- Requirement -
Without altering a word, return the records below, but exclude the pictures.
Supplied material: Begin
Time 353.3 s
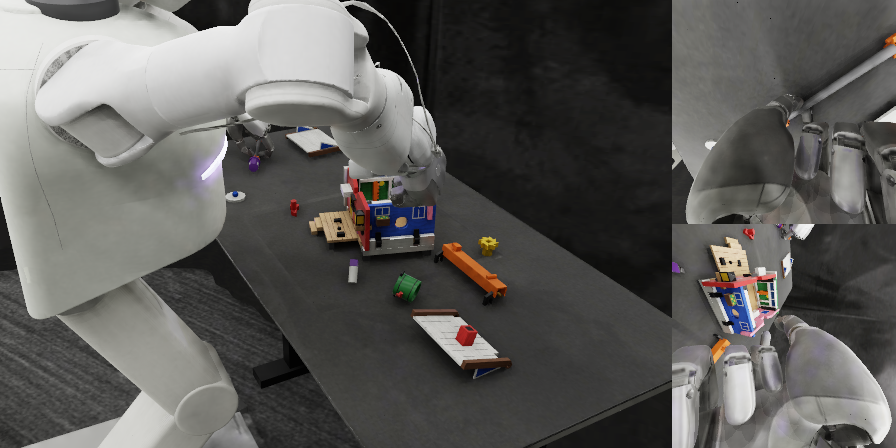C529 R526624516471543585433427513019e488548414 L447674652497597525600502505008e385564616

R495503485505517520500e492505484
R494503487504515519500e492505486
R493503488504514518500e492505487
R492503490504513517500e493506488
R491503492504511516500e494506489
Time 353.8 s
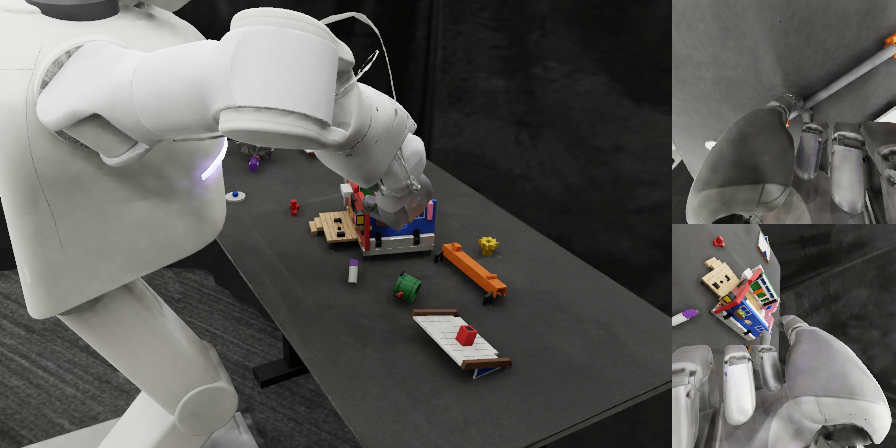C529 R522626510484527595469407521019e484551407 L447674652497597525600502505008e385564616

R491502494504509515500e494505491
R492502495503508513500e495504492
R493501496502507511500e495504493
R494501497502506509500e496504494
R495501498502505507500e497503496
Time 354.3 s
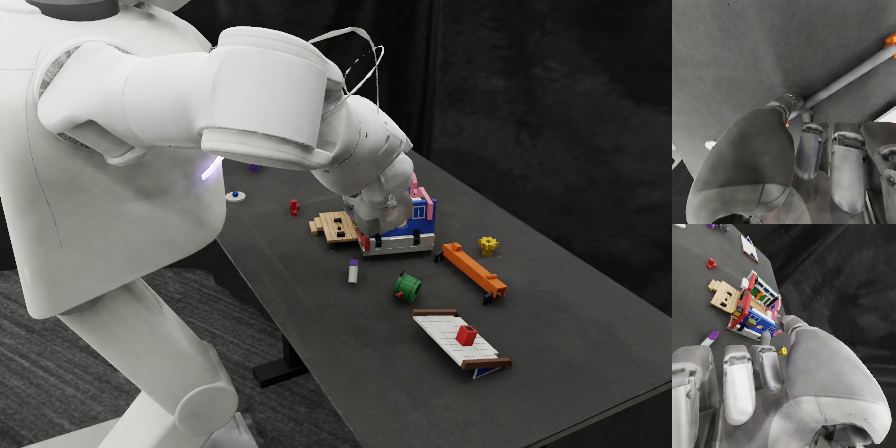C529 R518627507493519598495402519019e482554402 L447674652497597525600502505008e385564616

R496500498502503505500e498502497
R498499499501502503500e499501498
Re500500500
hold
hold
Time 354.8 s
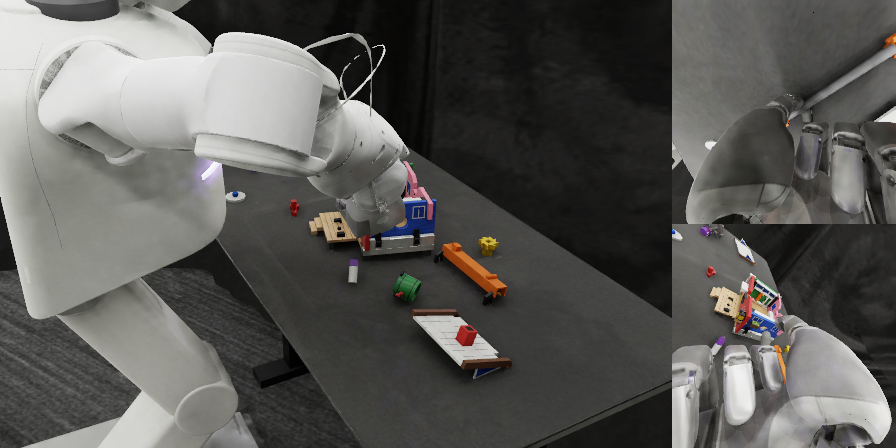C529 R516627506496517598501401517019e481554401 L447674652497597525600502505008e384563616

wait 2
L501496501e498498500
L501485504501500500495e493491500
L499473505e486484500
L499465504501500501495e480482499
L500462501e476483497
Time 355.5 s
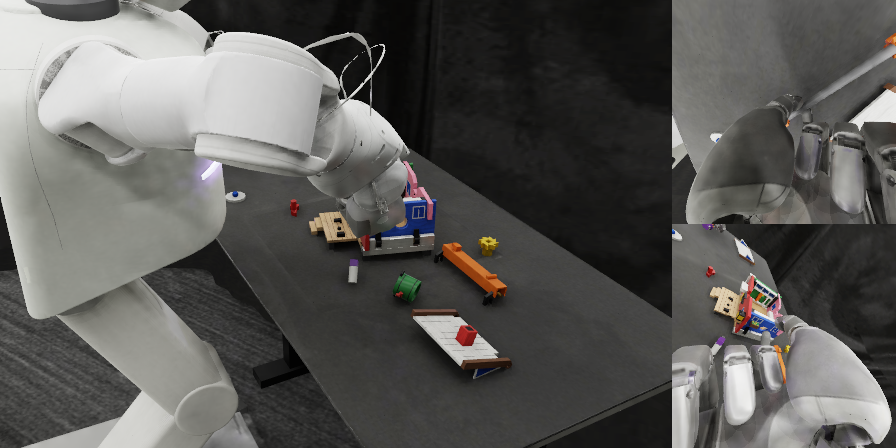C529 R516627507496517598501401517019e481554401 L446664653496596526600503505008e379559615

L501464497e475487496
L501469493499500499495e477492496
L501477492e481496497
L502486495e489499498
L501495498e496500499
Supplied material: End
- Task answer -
Time 353.3 s
C529 R526624516471543585433427513019e488548414 L447674652497597525600502505008e385564616

R495503485505517520500e492505484
R494503487504515519500e492505486
R493503488504514518500e492505487
R492503490504513517500e493506488
R491503492504511516500e494506489
Time 353.8 s
C529 R522626510484527595469407521019e484551407 L447674652497597525600502505008e385564616

R491502494504509515500e494505491
R492502495503508513500e495504492
R493501496502507511500e495504493
R494501497502506509500e496504494
R495501498502505507500e497503496
Time 354.3 s
C529 R518627507493519598495402519019e482554402 L447674652497597525600502505008e385564616

R496500498502503505500e498502497
R498499499501502503500e499501498
Re500500500
hold
hold
Time 354.8 s
C529 R516627506496517598501401517019e481554401 L447674652497597525600502505008e384563616

wait 2
L501496501e498498500
L501485504501500500495e493491500
L499473505e486484500
L499465504501500501495e480482499
L500462501e476483497
Time 355.5 s
C529 R516627507496517598501401517019e481554401 L446664653496596526600503505008e379559615

L501464497e475487496
L501469493499500499495e477492496
L501477492e481496497
L502486495e489499498
L501495498e496500499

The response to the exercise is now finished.